Further, we spend a great deal of time trying to get people to not bully or coerce, and precious little time teaching people to become resistant to bullying and coercion.
  And, we spend a great deal of time vilifying the perpetrators of domestic violence and sexual harassment, and precious little time teaching people how to avoid experiencing those assaults in the first place, and precious little time teaching them how to deal with those assaults as they occur.
  Counsellors, social workers and lawyers can spend plenty of time with a troubled person after the event, trying to help the person feel better. But surely prevention is better than the cure? Though if someone does make the ‘outrageous’ suggestion that we should teach people coping skills, they are accused of blaming the victim.

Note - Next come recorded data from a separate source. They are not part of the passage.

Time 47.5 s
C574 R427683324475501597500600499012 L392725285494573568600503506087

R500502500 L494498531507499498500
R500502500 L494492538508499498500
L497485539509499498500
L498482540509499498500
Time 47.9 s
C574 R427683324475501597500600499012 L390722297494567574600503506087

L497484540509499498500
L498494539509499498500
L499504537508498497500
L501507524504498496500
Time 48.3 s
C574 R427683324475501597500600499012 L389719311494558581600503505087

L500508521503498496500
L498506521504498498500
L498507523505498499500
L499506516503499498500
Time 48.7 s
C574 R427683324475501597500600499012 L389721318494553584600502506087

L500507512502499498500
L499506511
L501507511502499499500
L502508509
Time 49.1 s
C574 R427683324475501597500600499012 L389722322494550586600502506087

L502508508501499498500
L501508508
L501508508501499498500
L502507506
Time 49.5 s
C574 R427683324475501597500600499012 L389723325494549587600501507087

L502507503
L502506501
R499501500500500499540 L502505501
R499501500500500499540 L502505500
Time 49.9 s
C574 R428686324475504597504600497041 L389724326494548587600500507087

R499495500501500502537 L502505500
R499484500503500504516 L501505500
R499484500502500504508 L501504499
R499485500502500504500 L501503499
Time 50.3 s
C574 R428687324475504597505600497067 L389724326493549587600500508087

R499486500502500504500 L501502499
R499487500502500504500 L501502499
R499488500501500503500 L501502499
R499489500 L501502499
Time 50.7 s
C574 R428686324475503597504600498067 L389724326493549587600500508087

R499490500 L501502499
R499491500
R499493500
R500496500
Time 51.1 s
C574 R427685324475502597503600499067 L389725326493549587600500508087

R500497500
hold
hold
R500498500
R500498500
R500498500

‘Don’t aim to have an easy life, aim to be a strong person.’
John F. Kennedy.

  In short, we’re soft. Hugh might be right with his Resilience Project. Perhaps we have become so soft and spoilt we have lost our capacity to feel grateful, empathic and mindful of the moment. I don’t know. But this book is not about how we can deal with anxiety; it’s about how to not become anxious in the first place. It’s about reducing our capacity to become anxious, and satisfying our ongoing innate need to feel that whatever happens in life, we can handle it. That includes satisfying our deep need to belong.
  Satisfy both needs and we have resilience.
  Our reward? Core happiness.

Q, ‘You say we are soft. Are you suggesting we be hard on our children so that they will be better off in the long run?’
Good heavens, no! Some people have the idea that to deprive a baby, or child, of love and support will toughen them up and prepare them for the world. For example, many wealthy parents in England used to (and still do) barely see their young children, and when the child is old enough, that poor child would be sent to boarding school. But such children usually struggle to become well adjusted adults.
Some babies have been brought up to ‘cry themselves out’ for the same reason.
When a baby is given plenty of love and support, it learns what it is like to feel soothed and supported. Then it becomes so familiar with that pleasant feeling that it learns to soothe and support itself. That way, as it gets older, it becomes able to deal with unpleasant situations in a healthy manner.  However, someone who doesn’t develop that skill of self-nurturing learns to deal with unpleasant situations in an unhealthy manner: with anger, or fear, or despair, or helplessness . . .
No, I’m not saying we should make life hard and unloving for a child. Rather, I am suggesting we give a child plenty of love and support so that they can develop the ability to nurture themselves. That in turn will help them develop the feeling that whatever happens in life, they will handle it.
I am also suggesting that they be allowed, or encouraged, to participate in scary (but not silly) situations to that they can hone the feeling that they can handle life.